Двенадцать обручей | страница 48



не могло не заинтересовать этих первых постмодернистов.

Гуцульский театр (или хор?) существовал в Чертополе еще с каких-то австрийских времен. Ни одна из последующих властей не отваживалась или не успевала его ликвидировать — очевидно, нет нужды здесь пояснять, почему он никого особенно не раздражал. В его составе доминировали уж никак не простонародные, аутентично-автохтонные самородки — нет, то была разнообразная типично местечковая публика, или, лучше сказать, интеллигенция, но опять же та, которую принято было считать трудовой, то есть еще не оторванной от корней. То есть, используя несколько графоманскую образность многих предшественников Артура, их кровь еще пахла дымом колыб, но думы уже дорастали до понимания настоящей Сути Истории.

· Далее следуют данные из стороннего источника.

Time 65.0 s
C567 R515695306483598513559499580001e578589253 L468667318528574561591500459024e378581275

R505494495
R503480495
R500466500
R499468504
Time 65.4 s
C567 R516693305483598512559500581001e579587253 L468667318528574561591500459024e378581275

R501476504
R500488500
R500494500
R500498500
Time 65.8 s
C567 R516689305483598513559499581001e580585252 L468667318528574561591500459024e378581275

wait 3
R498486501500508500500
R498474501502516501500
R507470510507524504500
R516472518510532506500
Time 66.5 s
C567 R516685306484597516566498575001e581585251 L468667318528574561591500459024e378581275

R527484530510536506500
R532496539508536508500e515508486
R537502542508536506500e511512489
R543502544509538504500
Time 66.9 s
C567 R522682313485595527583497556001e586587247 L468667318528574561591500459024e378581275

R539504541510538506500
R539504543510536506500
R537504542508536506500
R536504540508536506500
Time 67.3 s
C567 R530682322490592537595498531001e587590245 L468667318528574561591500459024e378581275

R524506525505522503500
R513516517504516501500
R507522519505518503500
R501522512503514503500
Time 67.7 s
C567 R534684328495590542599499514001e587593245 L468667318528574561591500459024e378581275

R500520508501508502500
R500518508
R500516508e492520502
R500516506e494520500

Ясное дело, в тот миг, когда неспешный пригородный поезд тронулся дальше от упомянутой маленькой станции, Артур Пепа еще ничего такого не видел. Единственное, что засело в нем на долгие недели — это предчувствие романа, материализованное в двух фигурках калек и утренней тишине, устеленной красными осенними листьями. Вскоре ко всему этому присоединилась — показав змеиную голову из другого тайника памяти — история большого путешествия гуцулов в Столицу.

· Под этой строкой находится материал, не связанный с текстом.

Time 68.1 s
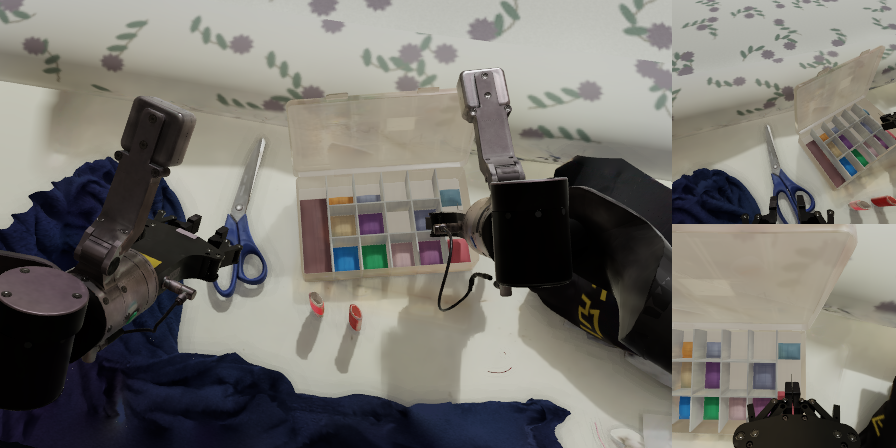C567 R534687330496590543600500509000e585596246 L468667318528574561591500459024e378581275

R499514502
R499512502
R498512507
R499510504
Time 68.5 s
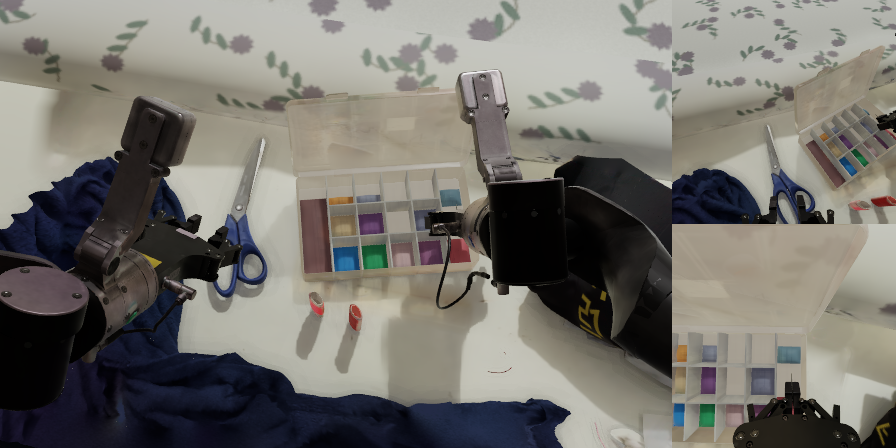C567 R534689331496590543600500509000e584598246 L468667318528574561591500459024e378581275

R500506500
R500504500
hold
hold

Она манила до умопомрачения, в ней жила возможность мифа и поэзии, напряжение извечной драмы художника и власти, хронологическая середина столетия, предоставлявшая возможность перекинуть временные мосты во все стороны, завертеть в едином танце потомков и предков, убивать живых и воскрешать мертвых, коллажировать время, а с ним и пространство, переворачивать горы и пропасти. В ней была возможность приближения к смерти, ибо она сама ужасно пахла смертью, и Артур Пепа надеялся оказаться адекватным. Изо всех его романных предчувствий вырисовывался Маркес, точнехонько он самый — эдакий магический реализм, длинные и гипнотизирующие периоды почти без диалогов, предельная плотность и насыщенность в деталях, эллиптичность намеков. И именно потому, что он это так видел и так понимал, он никак не хотел за все это браться. Потому что он не хотел, чтоб это был Маркес.

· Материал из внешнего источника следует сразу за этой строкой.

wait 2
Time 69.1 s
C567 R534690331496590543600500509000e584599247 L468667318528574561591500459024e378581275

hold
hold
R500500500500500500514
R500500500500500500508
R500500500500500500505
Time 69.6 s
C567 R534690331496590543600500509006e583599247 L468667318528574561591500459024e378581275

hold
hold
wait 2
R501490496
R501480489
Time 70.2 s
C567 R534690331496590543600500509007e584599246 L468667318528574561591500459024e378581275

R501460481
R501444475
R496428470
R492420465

Его удерживало также то, что он до сих пор не научился рассказывать полноценных историй. Окружающая вязь удавалась куда лучше, чем сквозная линия. Например, он до сих пор не знал, что в действительности произошло с театром (хором?) после выступления в Москве и дошло ли там вообще до какого-то выступления. Было ли, например, покушение на Бонзу, к которому автор обязан был готовить читателя на протяжении всей книги посредством прерывистых монологов безусловно связанного с подпольем героя? Должен ли был герой выстрелить со сцены куда-то наугад, в черноту высокой ложи, из своего кремневого пистоля? Или подать Отцу серебряную чашу с отравленным вином? Или, возможно, героев было несколько и покушений было несколько, но ни одному герою не удалось его покушение? Было ли предательство? А если да, была ль любовь? И где вообще в этой истории место для любви?